Army officers warn of atrophy in critical skills
The report, obtained by National Public Radio, was prepared by three Army colonels who have commanded brigades in combat. They wrote that by letting "perishable skills atrophy, we are mortgaging not only flexibility in today's fight, but our ability to fight the next war as well." The loss of critical skills is most acute in the Army's artillery branch, which the authors said has been described as "dead branch walking."
There is a limited need for heavy artillery fire in counterinsurgency warfare, where minimal use of force is encouraged to win the support of the local population. In Iraq, artillery men spend most of their time patrolling neighborhoods as beat cops. Some Army units even leave their artillery pieces behind in the U.S. when they deploy to Iraq.
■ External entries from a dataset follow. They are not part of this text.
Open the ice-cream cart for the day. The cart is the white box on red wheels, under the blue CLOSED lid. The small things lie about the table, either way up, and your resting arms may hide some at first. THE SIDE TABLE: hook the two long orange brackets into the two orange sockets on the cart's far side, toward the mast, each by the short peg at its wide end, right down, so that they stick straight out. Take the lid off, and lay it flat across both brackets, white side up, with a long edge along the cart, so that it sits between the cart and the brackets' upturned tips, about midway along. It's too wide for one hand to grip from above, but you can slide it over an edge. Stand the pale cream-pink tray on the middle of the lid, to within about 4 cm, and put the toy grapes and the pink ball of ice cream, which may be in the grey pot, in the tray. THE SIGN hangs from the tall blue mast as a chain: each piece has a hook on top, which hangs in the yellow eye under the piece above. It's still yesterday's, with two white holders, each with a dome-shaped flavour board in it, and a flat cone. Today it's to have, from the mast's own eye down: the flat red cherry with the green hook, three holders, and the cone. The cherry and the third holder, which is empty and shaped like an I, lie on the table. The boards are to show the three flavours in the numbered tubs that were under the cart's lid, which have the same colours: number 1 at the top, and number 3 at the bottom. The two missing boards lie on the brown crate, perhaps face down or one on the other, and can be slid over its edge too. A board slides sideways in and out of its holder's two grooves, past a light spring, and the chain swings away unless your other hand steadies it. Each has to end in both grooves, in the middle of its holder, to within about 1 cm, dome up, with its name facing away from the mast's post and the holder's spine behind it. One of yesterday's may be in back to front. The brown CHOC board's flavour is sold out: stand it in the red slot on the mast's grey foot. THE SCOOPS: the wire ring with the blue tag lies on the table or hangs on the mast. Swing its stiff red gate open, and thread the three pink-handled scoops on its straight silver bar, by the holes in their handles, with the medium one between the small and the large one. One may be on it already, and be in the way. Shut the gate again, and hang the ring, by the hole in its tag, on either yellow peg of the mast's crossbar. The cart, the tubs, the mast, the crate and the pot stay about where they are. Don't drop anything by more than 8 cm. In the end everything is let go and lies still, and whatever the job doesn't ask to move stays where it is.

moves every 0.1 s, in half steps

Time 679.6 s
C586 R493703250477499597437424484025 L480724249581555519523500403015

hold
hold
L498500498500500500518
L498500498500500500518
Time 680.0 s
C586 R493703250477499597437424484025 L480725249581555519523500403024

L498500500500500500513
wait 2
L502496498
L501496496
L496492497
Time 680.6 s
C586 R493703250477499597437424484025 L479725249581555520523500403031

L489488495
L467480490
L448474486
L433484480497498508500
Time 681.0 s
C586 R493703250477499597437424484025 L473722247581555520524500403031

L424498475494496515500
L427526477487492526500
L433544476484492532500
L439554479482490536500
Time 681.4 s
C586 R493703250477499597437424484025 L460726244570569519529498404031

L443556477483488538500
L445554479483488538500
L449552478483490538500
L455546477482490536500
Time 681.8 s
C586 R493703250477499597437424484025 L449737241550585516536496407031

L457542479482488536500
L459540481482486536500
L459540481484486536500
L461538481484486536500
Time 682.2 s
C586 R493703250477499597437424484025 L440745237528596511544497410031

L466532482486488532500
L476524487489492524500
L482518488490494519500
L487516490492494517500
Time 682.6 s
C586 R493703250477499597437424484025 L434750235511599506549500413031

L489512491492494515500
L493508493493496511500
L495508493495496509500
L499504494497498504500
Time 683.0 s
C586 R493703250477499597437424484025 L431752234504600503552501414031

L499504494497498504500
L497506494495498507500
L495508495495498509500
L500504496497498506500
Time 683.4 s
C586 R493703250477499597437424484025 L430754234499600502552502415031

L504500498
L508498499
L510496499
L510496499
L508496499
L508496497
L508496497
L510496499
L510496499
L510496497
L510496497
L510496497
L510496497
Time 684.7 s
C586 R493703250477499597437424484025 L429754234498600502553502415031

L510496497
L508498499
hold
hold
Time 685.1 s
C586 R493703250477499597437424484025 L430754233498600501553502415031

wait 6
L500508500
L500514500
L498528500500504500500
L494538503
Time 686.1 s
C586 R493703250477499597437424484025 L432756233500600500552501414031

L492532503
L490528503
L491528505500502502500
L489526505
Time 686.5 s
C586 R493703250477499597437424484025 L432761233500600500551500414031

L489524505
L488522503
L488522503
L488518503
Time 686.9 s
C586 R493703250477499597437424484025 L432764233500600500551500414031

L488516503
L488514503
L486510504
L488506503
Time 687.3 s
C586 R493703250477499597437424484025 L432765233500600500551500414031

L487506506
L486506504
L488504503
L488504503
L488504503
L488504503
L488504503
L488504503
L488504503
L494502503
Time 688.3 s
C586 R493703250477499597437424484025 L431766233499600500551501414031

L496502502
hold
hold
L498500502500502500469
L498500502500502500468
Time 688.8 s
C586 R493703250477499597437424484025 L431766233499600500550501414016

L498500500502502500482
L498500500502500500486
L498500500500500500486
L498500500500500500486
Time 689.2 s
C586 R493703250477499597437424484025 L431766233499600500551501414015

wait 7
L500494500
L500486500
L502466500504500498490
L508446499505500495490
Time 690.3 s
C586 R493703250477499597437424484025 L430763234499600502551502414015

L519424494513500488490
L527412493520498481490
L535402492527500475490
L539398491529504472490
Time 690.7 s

The paper said limited training opportunities have led to unsafe practices and a rising number of accidents when units do fire their big guns during pre-deployment exercises. The authors said the Army risks an exodus of artillery officers who are "increasingly dissatisfied" with their chosen profession because when they deploy to a combat zone, they are assigned to "hole-filler" duties. "They wanted to be artillery officers and ended up being anything but," the paper said.
Large-scale battles require the careful synchronization of artillery fire in support of fast moving units on a fluid battlefield, a skill set that is rapidly being lost, the report concluded. The authors warned that the Army risks suffering a fate similar to that of Israel's military in 2006, when it proved unable to defeat the militant Hezbollah organization in south Lebanon.
"Israel's years of [counterinsurgency]-focused operations in the occupied territories cost them dearly in South Lebanon," the paper said. The Israeli military's ability to fight large-scale conventional battles "had simply atrophied from neglect," the authors wrote. "We should consider ourselves fairly warned."
Lt. Col. Gian Gentile, a critic of the Army's focus on counterinsurgency, said in an interview that the service only will be able to restore balance among different fighting skills when the demands of the Iraq war lessen and soldiers have more time to train. "When a [brigade] is told when they get back [from Iraq] that they only have a year or year and a half to prepare for returning to Iraq, then they only prepare for counterinsurgency," he said.
Some analysts have concluded that large-scale wars fought on open battlefields are a thing of the past. The rapid pace of urbanization across the world means that future wars are likely to be fought in cities, where heavy firepower could kill innocent civilians and produce an angry populace.
In a speech last fall before the Army's annual gathering in Washington, Defense Secretary Robert Gates said the service's overwhelming superiority in targeting and firepower means it is unlikely an enemy would choose to take on the U. S. in a stand-up fight. Instead, potential enemies are likely to imitate the tactics of guerrilla fighters in Iraq, using low-tech weapons such as roadside bombs.
Gates said the Army must strike a balance in preparing for future wars and warned against making the same mistake it did after Vietnam, when it focused on mastering conventional warfare at the expense of counterinsurgency. That decision, he said, "left the service unprepared to deal with the operations that followed: Somalia, Haiti, the Balkans, and more recently Afghanistan and Iraq -- the consequences and costs of which we are still struggling with today."